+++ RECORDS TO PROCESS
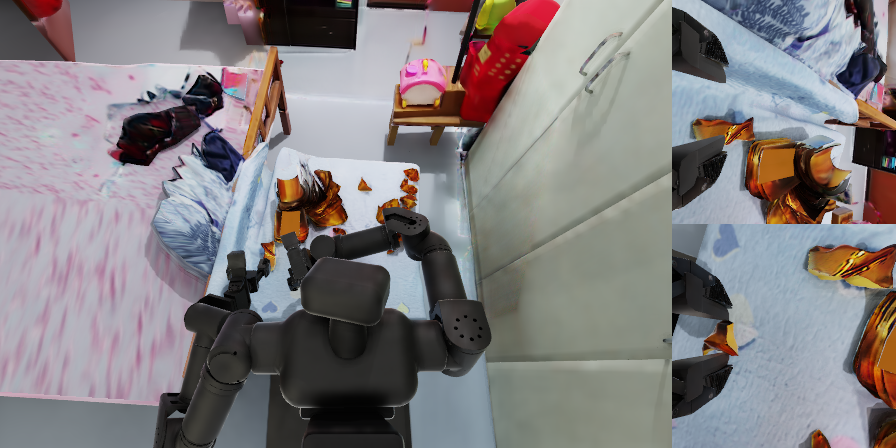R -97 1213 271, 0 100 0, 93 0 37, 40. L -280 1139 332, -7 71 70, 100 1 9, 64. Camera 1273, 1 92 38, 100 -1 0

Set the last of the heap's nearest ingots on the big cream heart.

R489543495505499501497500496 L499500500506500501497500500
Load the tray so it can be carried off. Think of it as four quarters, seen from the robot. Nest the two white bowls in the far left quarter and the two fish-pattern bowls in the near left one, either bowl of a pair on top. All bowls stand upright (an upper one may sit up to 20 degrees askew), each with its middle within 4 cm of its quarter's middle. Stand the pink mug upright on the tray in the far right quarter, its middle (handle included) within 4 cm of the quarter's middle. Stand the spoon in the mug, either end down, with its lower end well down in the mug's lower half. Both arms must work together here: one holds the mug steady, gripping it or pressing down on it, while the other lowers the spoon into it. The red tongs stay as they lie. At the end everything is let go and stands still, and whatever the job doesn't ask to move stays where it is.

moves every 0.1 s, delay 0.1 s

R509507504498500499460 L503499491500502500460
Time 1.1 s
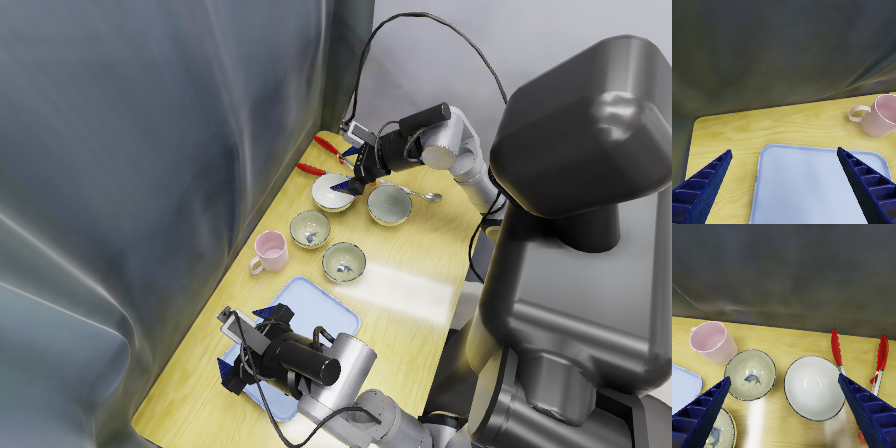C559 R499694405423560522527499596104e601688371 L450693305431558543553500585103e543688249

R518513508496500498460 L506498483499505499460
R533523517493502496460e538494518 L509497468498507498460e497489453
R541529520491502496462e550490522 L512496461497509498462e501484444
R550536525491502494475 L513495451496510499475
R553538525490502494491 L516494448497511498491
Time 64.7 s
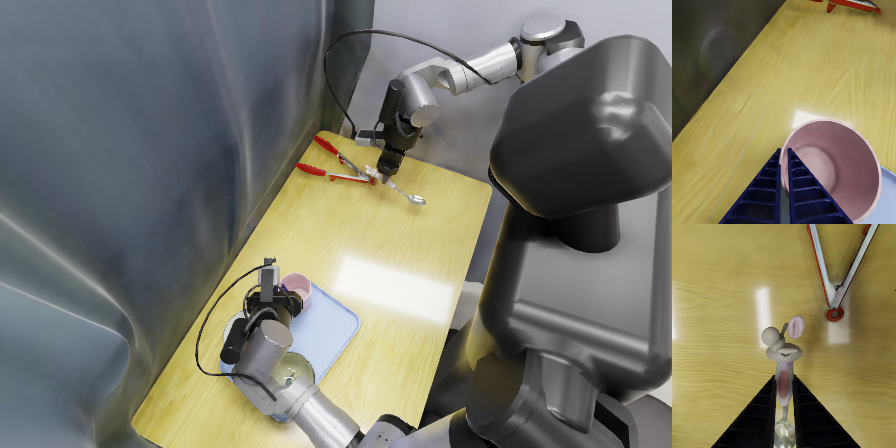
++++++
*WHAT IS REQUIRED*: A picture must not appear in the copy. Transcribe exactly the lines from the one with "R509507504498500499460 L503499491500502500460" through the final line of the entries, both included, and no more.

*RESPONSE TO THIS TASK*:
R509507504498500499460 L503499491500502500460
Time 1.1 s
C559 R499694405423560522527499596104e601688371 L450693305431558543553500585103e543688249

R518513508496500498460 L506498483499505499460
R533523517493502496460e538494518 L509497468498507498460e497489453
R541529520491502496462e550490522 L512496461497509498462e501484444
R550536525491502494475 L513495451496510499475
R553538525490502494491 L516494448497511498491
Time 64.7 s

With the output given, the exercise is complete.